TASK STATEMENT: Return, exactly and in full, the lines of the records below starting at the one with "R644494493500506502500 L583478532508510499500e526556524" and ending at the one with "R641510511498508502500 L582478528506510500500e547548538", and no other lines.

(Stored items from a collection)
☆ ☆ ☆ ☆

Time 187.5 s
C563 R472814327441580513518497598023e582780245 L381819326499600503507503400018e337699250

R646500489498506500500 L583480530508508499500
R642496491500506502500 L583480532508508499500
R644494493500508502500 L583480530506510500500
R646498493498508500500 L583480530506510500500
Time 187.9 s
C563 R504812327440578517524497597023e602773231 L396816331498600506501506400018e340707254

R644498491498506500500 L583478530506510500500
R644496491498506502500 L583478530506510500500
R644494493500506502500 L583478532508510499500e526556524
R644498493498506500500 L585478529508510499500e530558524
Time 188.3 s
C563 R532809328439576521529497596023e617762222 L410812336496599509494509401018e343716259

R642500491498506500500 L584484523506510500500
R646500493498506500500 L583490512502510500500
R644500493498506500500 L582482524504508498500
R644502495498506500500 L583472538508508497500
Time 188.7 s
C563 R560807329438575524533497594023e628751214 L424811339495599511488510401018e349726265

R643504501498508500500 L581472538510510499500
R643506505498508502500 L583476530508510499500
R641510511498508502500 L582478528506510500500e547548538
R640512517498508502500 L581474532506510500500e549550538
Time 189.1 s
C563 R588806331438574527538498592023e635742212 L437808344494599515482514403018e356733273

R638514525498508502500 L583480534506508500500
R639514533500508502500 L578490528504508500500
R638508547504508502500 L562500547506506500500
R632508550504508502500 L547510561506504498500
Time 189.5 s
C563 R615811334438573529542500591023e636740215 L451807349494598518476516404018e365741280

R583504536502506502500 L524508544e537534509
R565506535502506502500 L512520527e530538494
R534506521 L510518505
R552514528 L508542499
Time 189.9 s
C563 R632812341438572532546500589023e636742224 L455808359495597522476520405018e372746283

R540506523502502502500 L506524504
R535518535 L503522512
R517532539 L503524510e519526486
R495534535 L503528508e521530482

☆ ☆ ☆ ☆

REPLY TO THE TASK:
R644494493500506502500 L583478532508510499500e526556524
R644498493498506500500 L585478529508510499500e530558524
Time 188.3 s
C563 R532809328439576521529497596023e617762222 L410812336496599509494509401018e343716259

R642500491498506500500 L584484523506510500500
R646500493498506500500 L583490512502510500500
R644500493498506500500 L582482524504508498500
R644502495498506500500 L583472538508508497500
Time 188.7 s
C563 R560807329438575524533497594023e628751214 L424811339495599511488510401018e349726265

R643504501498508500500 L581472538510510499500
R643506505498508502500 L583476530508510499500
R641510511498508502500 L582478528506510500500e547548538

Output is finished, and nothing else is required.